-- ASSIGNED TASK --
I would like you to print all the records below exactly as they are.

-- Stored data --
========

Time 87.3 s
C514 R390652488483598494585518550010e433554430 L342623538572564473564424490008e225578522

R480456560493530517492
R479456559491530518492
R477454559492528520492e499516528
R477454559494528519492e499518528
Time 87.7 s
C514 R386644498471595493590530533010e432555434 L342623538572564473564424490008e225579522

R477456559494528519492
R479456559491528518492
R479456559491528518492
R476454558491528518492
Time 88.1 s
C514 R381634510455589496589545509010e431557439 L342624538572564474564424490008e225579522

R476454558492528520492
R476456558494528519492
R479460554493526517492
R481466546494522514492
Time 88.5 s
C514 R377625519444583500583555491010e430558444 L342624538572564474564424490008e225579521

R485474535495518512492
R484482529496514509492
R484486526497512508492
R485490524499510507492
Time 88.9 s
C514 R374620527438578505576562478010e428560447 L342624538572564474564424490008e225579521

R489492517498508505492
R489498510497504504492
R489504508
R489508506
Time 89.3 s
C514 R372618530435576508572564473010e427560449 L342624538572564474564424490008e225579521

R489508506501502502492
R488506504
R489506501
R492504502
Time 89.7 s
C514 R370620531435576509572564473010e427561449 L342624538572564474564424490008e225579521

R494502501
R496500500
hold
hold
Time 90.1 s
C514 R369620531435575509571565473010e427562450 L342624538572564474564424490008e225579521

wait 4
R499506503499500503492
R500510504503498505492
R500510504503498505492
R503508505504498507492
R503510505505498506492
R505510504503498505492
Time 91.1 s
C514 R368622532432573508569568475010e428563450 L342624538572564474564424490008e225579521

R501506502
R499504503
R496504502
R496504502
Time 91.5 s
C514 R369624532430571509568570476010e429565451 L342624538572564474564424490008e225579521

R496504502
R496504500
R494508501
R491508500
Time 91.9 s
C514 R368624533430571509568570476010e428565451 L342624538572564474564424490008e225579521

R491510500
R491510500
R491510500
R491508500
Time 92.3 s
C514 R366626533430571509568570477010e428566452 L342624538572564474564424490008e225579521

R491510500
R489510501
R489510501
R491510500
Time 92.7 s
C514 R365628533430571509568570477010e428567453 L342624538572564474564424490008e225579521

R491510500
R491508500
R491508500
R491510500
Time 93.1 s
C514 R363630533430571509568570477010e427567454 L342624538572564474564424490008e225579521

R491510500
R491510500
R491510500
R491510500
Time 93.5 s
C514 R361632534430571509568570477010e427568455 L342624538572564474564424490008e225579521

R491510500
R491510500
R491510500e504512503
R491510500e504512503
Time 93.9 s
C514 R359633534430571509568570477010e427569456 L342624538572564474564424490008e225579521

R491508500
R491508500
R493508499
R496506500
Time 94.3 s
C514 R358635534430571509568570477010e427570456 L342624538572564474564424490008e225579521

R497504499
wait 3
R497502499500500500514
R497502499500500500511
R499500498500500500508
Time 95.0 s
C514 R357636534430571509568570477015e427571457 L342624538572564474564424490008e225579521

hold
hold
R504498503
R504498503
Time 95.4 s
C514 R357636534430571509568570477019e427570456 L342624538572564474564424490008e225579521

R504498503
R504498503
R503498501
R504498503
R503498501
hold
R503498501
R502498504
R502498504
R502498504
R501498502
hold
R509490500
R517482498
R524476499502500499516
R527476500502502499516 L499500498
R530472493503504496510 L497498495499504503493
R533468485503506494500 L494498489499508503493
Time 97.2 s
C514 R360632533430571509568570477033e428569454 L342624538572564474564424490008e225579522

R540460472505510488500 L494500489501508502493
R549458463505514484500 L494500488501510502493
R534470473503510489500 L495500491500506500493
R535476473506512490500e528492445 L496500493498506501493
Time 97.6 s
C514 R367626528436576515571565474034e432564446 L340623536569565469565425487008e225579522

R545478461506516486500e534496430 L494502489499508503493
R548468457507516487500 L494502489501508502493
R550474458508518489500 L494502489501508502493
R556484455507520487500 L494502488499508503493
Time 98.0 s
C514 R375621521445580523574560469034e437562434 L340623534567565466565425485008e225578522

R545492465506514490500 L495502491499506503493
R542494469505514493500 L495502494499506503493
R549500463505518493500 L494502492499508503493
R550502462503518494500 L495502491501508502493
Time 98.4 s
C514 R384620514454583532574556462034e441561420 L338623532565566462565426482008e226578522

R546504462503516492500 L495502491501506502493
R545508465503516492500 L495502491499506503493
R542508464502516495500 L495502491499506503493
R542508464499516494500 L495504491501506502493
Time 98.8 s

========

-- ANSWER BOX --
Time 87.3 s
C514 R390652488483598494585518550010e433554430 L342623538572564473564424490008e225578522

R480456560493530517492
R479456559491530518492
R477454559492528520492e499516528
R477454559494528519492e499518528
Time 87.7 s
C514 R386644498471595493590530533010e432555434 L342623538572564473564424490008e225579522

R477456559494528519492
R479456559491528518492
R479456559491528518492
R476454558491528518492
Time 88.1 s
C514 R381634510455589496589545509010e431557439 L342624538572564474564424490008e225579522

R476454558492528520492
R476456558494528519492
R479460554493526517492
R481466546494522514492
Time 88.5 s
C514 R377625519444583500583555491010e430558444 L342624538572564474564424490008e225579521

R485474535495518512492
R484482529496514509492
R484486526497512508492
R485490524499510507492
Time 88.9 s
C514 R374620527438578505576562478010e428560447 L342624538572564474564424490008e225579521

R489492517498508505492
R489498510497504504492
R489504508
R489508506
Time 89.3 s
C514 R372618530435576508572564473010e427560449 L342624538572564474564424490008e225579521

R489508506501502502492
R488506504
R489506501
R492504502
Time 89.7 s
C514 R370620531435576509572564473010e427561449 L342624538572564474564424490008e225579521

R494502501
R496500500
hold
hold
Time 90.1 s
C514 R369620531435575509571565473010e427562450 L342624538572564474564424490008e225579521

wait 4
R499506503499500503492
R500510504503498505492
R500510504503498505492
R503508505504498507492
R503510505505498506492
R505510504503498505492
Time 91.1 s
C514 R368622532432573508569568475010e428563450 L342624538572564474564424490008e225579521

R501506502
R499504503
R496504502
R496504502
Time 91.5 s
C514 R369624532430571509568570476010e429565451 L342624538572564474564424490008e225579521

R496504502
R496504500
R494508501
R491508500
Time 91.9 s
C514 R368624533430571509568570476010e428565451 L342624538572564474564424490008e225579521

R491510500
R491510500
R491510500
R491508500
Time 92.3 s
C514 R366626533430571509568570477010e428566452 L342624538572564474564424490008e225579521

R491510500
R489510501
R489510501
R491510500
Time 92.7 s
C514 R365628533430571509568570477010e428567453 L342624538572564474564424490008e225579521

R491510500
R491508500
R491508500
R491510500
Time 93.1 s
C514 R363630533430571509568570477010e427567454 L342624538572564474564424490008e225579521

R491510500
R491510500
R491510500
R491510500
Time 93.5 s
C514 R361632534430571509568570477010e427568455 L342624538572564474564424490008e225579521

R491510500
R491510500
R491510500e504512503
R491510500e504512503
Time 93.9 s
C514 R359633534430571509568570477010e427569456 L342624538572564474564424490008e225579521

R491508500
R491508500
R493508499
R496506500
Time 94.3 s
C514 R358635534430571509568570477010e427570456 L342624538572564474564424490008e225579521

R497504499
wait 3
R497502499500500500514
R497502499500500500511
R499500498500500500508
Time 95.0 s
C514 R357636534430571509568570477015e427571457 L342624538572564474564424490008e225579521

hold
hold
R504498503
R504498503
Time 95.4 s
C514 R357636534430571509568570477019e427570456 L342624538572564474564424490008e225579521

R504498503
R504498503
R503498501
R504498503
R503498501
hold
R503498501
R502498504
R502498504
R502498504
R501498502
hold
R509490500
R517482498
R524476499502500499516
R527476500502502499516 L499500498
R530472493503504496510 L497498495499504503493
R533468485503506494500 L494498489499508503493
Time 97.2 s
C514 R360632533430571509568570477033e428569454 L342624538572564474564424490008e225579522

R540460472505510488500 L494500489501508502493
R549458463505514484500 L494500488501510502493
R534470473503510489500 L495500491500506500493
R535476473506512490500e528492445 L496500493498506501493
Time 97.6 s
C514 R367626528436576515571565474034e432564446 L340623536569565469565425487008e225579522

R545478461506516486500e534496430 L494502489499508503493
R548468457507516487500 L494502489501508502493
R550474458508518489500 L494502489501508502493
R556484455507520487500 L494502488499508503493
Time 98.0 s
C514 R375621521445580523574560469034e437562434 L340623534567565466565425485008e225578522

R545492465506514490500 L495502491499506503493
R542494469505514493500 L495502494499506503493
R549500463505518493500 L494502492499508503493
R550502462503518494500 L495502491501508502493
Time 98.4 s
C514 R384620514454583532574556462034e441561420 L338623532565566462565426482008e226578522

R546504462503516492500 L495502491501506502493
R545508465503516492500 L495502491499506503493
R542508464502516495500 L495502491499506503493
R542508464499516494500 L495504491501506502493
Time 98.8 s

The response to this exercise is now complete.